To promote and protect the integrity of their products, five truffle growers in the Vaucluse have banded together to launch a “collective brand” called Le Diamant Noir du Vaucluse. Rigorous specs guarantee the truffle’s origin, pesticide-free production and freshness: they must be sold within seven days of harvesting. According to association president Nicolas Monnier, an organic producer in Saint-Saturnin-lès-Apt, the goal is to combat the poor quality of truffles sometimes sold in local markets, some of which come from Spain or are unripe. “We want to take back control as producers...in order to guarantee that the truffles are ripe and black,” he says.  “Gray or white truffles aren’t ripe and don’t have the same aroma. We practice reasoned farming, without the use of pesticides. We also want to guarantee...that our truffles are fresh and out of the ground for less than 7 days. A consumer buying a Diamant Noir du Vaucluse truffle is guaranteed a fresh truffle. The black truffe of the Vaucluse might be the most expensive, but it’s worth it!” 

For More Info

There's a calendar of truffle markets in the Gard and elsewhere in Occitanie here.

And finally,  you'll find lots of great info on truffle markets, visits, hunts and more on the Vaucluse Tourism here

Photos: (1) Pasta with fresh black truffles at Patricia Wells' cooking school in Vaison. Her next five-day Black Truffle Cooking Extravaganza will be offered in 2023. Photo by Jeff Kauck. (2) Happy Shopper: I met the smiley Pierre Sauvayre last time I visited the Richerenches Truffle Market. (3) Delicious truffled omelettes are served up on most Saturday mornings in Richerenches during truffle season. Check the schedule and reserve ahead. (4) One section of the Richerenches market is devoted to wholesale only and many of the region's top chefs buy here. (5) The stall selling charcuterie does a booming business on Saturday. (6) A typical seller's rig at Richerenches. (7) Truffle vendor Thierry Vidal in the retail section of the Richerenches market.  (8) Rabasse is Provencal for truffle. (9) The markets also sell tools for handling truffles. (10) The Etablissement: preferred hang out for buyers and sellers in Richerenches.  (11) Here comes the truffle truck! (11) A sign on the Mairie boasts Richerenches' status as one of the 100 Remarkable Sites of Good Taste, a designation honoring local foods and producers. (12) The Truffle Mass in Richerenches will be January 16. (13) At the Truffle Market in Carpentras.

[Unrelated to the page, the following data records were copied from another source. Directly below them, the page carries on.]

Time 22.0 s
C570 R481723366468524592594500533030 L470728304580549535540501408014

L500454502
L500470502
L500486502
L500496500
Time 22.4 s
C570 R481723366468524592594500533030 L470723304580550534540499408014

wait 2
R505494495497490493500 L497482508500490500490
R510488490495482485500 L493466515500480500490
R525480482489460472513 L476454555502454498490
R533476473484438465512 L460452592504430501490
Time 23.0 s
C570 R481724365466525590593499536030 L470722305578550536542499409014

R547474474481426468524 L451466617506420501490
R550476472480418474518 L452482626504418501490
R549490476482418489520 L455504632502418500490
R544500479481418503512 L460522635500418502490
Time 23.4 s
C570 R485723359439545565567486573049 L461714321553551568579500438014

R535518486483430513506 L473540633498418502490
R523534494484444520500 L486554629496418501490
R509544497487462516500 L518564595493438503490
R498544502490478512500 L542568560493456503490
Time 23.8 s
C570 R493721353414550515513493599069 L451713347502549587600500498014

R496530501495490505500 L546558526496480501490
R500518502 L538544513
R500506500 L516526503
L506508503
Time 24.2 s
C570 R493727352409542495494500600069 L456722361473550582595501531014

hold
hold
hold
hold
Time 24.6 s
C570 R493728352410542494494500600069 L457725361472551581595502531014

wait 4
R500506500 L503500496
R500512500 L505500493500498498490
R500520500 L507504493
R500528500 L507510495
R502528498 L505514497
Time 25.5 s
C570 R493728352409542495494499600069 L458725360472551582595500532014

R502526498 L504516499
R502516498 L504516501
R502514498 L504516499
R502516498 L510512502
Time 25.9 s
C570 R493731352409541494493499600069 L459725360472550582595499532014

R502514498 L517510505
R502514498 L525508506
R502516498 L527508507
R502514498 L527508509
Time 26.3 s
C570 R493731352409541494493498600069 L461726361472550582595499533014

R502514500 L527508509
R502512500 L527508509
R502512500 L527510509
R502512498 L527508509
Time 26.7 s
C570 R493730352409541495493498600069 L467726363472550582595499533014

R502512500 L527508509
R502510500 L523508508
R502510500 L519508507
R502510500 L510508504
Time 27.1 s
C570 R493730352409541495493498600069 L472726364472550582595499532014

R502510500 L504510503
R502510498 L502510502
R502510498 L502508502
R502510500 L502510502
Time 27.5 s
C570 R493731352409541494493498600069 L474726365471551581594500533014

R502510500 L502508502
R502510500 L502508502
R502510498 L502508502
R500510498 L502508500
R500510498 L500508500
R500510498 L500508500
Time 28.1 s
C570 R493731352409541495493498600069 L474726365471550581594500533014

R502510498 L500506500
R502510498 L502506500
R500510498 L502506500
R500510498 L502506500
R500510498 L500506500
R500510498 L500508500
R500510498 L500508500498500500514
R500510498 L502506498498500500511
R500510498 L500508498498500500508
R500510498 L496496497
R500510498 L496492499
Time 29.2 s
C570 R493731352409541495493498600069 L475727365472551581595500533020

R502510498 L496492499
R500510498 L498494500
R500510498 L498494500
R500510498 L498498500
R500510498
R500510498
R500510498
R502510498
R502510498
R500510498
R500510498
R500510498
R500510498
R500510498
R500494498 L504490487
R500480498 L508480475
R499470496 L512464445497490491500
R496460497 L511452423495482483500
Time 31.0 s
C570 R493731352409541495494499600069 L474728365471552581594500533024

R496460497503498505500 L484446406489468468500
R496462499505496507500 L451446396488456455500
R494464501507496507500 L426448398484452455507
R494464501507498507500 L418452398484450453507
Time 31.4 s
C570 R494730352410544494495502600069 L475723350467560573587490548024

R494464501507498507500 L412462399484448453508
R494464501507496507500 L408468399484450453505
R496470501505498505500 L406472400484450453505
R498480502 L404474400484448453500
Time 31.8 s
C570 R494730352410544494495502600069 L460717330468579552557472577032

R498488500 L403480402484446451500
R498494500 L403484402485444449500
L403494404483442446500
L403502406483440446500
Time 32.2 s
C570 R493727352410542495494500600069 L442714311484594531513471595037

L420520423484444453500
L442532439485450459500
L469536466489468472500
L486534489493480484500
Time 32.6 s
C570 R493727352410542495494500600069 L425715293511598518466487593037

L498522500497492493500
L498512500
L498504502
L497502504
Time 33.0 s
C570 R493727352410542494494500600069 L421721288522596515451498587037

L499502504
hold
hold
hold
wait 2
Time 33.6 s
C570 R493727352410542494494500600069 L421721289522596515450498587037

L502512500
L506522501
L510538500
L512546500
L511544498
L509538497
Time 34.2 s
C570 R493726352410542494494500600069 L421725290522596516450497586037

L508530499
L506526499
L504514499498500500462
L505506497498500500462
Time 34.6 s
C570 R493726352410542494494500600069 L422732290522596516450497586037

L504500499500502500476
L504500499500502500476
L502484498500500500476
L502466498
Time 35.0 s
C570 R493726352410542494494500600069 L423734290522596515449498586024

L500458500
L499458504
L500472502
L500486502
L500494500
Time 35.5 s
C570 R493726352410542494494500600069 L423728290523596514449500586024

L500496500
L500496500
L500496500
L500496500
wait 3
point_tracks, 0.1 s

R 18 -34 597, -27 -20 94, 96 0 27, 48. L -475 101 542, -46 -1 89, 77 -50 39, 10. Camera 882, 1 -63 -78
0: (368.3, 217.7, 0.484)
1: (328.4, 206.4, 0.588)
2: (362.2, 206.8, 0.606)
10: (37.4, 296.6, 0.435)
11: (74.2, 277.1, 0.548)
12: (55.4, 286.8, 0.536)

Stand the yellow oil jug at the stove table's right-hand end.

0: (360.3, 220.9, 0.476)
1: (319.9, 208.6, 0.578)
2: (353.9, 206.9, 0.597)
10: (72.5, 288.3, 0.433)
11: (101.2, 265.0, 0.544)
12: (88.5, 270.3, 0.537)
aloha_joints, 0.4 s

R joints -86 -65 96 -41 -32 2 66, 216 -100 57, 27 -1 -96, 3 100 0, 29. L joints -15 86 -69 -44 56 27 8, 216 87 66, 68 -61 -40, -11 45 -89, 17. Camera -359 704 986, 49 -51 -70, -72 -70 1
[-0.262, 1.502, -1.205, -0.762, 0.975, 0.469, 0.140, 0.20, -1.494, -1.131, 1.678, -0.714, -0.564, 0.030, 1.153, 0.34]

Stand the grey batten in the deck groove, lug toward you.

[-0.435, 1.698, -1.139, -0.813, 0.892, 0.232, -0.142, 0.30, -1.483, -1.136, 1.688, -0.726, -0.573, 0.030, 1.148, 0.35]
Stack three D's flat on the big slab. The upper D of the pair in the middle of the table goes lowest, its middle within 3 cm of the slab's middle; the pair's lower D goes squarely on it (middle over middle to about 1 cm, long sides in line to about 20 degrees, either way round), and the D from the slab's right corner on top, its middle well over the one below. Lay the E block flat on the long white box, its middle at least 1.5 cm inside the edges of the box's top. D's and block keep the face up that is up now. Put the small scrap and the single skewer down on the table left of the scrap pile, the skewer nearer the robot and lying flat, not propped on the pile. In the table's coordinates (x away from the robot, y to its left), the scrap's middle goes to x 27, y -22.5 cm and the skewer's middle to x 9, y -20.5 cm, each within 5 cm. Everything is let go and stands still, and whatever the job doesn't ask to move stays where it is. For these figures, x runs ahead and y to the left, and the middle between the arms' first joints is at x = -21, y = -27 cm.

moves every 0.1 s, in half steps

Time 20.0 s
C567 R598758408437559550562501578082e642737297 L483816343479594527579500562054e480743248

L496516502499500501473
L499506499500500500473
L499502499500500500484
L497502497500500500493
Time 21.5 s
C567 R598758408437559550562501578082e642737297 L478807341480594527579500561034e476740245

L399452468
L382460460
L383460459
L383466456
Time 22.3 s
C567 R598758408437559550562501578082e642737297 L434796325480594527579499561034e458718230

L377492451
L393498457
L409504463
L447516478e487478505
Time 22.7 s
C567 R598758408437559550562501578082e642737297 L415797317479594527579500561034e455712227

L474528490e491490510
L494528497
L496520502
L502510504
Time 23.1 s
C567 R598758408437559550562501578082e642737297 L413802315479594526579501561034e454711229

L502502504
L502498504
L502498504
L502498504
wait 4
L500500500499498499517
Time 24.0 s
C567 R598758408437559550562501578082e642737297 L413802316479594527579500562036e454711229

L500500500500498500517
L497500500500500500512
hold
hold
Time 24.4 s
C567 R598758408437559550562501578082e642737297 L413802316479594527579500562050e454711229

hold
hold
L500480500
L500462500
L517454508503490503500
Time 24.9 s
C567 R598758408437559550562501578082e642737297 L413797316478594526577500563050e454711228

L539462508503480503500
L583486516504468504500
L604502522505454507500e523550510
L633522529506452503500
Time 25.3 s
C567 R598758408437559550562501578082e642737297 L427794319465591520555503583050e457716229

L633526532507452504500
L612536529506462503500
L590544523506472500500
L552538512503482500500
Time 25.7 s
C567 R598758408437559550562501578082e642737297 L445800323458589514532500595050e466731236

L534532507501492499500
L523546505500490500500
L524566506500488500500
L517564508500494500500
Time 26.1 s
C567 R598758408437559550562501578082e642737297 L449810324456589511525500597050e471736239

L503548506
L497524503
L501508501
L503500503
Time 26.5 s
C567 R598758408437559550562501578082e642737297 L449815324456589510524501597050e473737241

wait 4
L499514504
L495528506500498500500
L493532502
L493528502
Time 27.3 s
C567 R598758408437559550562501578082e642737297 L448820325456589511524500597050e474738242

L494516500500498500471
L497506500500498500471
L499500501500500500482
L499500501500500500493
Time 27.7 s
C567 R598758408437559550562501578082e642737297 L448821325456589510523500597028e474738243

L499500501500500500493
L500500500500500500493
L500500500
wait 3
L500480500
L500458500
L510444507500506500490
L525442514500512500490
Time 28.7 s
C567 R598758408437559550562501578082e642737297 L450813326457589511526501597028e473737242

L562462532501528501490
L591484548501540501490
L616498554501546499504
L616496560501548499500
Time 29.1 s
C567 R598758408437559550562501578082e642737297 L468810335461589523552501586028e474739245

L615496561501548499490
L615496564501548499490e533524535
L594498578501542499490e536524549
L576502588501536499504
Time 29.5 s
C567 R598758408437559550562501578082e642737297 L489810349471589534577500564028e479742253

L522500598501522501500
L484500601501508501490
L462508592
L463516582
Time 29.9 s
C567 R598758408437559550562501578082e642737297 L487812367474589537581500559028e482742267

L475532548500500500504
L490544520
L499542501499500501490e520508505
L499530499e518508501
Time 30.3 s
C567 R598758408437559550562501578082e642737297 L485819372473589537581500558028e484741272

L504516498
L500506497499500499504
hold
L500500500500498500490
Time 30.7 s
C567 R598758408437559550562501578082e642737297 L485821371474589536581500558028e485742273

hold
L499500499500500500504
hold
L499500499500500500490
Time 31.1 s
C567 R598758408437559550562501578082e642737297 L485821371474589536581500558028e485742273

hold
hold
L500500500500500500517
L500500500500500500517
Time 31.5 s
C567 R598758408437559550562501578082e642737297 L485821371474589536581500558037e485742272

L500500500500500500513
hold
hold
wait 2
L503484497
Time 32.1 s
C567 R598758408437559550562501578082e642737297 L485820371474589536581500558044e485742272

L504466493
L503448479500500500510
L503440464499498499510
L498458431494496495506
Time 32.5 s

Photo via Avignon-et-Provence.com. (14, 15) Les Pastras in the Southern Luberon is known for truffle hunts and truffle products, olive picking parties, grape stomps and more. After your truffle tour, tuck into truffle ice cream with truffle honey--and lots of other delicious things. (16, 17) Two winters ago, some friends and I did a truffle day at La Truffe du Ventoux in Monteux. With snow-capped Mont Ventoux in the distance, our day included a truffle talk in the Jaumard family's workshop, a successful hunt with this adorable Border Collie and a wonderful meal with truffles in every course including this pumpkin soup with truffle cream. (18) Poster for the Uzes Truffle Festival next month. The Nimes Truffle Fair is tentatively scheduled for mid February.